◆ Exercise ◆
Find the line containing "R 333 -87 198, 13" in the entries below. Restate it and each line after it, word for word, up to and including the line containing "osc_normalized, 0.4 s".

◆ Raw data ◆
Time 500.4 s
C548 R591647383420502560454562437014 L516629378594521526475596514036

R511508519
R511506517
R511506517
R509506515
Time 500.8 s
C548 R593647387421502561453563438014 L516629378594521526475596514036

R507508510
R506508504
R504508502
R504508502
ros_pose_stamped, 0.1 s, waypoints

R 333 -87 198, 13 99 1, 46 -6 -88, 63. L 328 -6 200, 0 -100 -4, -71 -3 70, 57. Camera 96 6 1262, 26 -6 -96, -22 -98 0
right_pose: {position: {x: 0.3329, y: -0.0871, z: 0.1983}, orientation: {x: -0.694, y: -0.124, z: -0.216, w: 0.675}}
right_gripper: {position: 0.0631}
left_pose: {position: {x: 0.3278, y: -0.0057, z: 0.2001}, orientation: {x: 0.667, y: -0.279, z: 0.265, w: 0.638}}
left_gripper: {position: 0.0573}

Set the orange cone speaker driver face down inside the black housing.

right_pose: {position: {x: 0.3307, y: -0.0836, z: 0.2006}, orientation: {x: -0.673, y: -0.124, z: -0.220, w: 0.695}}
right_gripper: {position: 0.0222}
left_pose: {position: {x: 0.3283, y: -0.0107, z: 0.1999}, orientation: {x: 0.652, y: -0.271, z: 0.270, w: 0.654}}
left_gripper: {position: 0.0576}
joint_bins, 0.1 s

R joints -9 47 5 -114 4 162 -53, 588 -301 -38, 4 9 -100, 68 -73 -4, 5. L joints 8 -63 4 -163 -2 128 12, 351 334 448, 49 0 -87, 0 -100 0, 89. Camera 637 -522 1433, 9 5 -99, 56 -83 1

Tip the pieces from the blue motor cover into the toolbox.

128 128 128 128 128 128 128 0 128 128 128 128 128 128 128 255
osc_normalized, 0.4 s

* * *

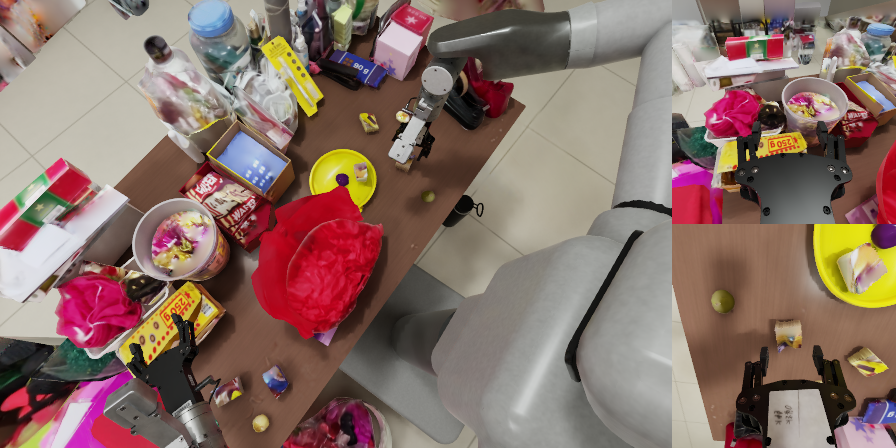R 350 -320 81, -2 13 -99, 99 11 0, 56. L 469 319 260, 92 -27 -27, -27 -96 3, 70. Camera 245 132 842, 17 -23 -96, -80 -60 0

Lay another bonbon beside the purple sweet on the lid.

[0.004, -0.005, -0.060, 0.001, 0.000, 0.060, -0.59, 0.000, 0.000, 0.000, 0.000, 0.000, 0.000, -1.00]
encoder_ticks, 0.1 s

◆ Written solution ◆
R 333 -87 198, 13 99 1, 46 -6 -88, 63. L 328 -6 200, 0 -100 -4, -71 -3 70, 57. Camera 96 6 1262, 26 -6 -96, -22 -98 0
right_pose: {position: {x: 0.3329, y: -0.0871, z: 0.1983}, orientation: {x: -0.694, y: -0.124, z: -0.216, w: 0.675}}
right_gripper: {position: 0.0631}
left_pose: {position: {x: 0.3278, y: -0.0057, z: 0.2001}, orientation: {x: 0.667, y: -0.279, z: 0.265, w: 0.638}}
left_gripper: {position: 0.0573}

Set the orange cone speaker driver face down inside the black housing.

right_pose: {position: {x: 0.3307, y: -0.0836, z: 0.2006}, orientation: {x: -0.673, y: -0.124, z: -0.220, w: 0.695}}
right_gripper: {position: 0.0222}
left_pose: {position: {x: 0.3283, y: -0.0107, z: 0.1999}, orientation: {x: 0.652, y: -0.271, z: 0.270, w: 0.654}}
left_gripper: {position: 0.0576}
joint_bins, 0.1 s

R joints -9 47 5 -114 4 162 -53, 588 -301 -38, 4 9 -100, 68 -73 -4, 5. L joints 8 -63 4 -163 -2 128 12, 351 334 448, 49 0 -87, 0 -100 0, 89. Camera 637 -522 1433, 9 5 -99, 56 -83 1

Tip the pieces from the blue motor cover into the toolbox.

128 128 128 128 128 128 128 0 128 128 128 128 128 128 128 255
osc_normalized, 0.4 s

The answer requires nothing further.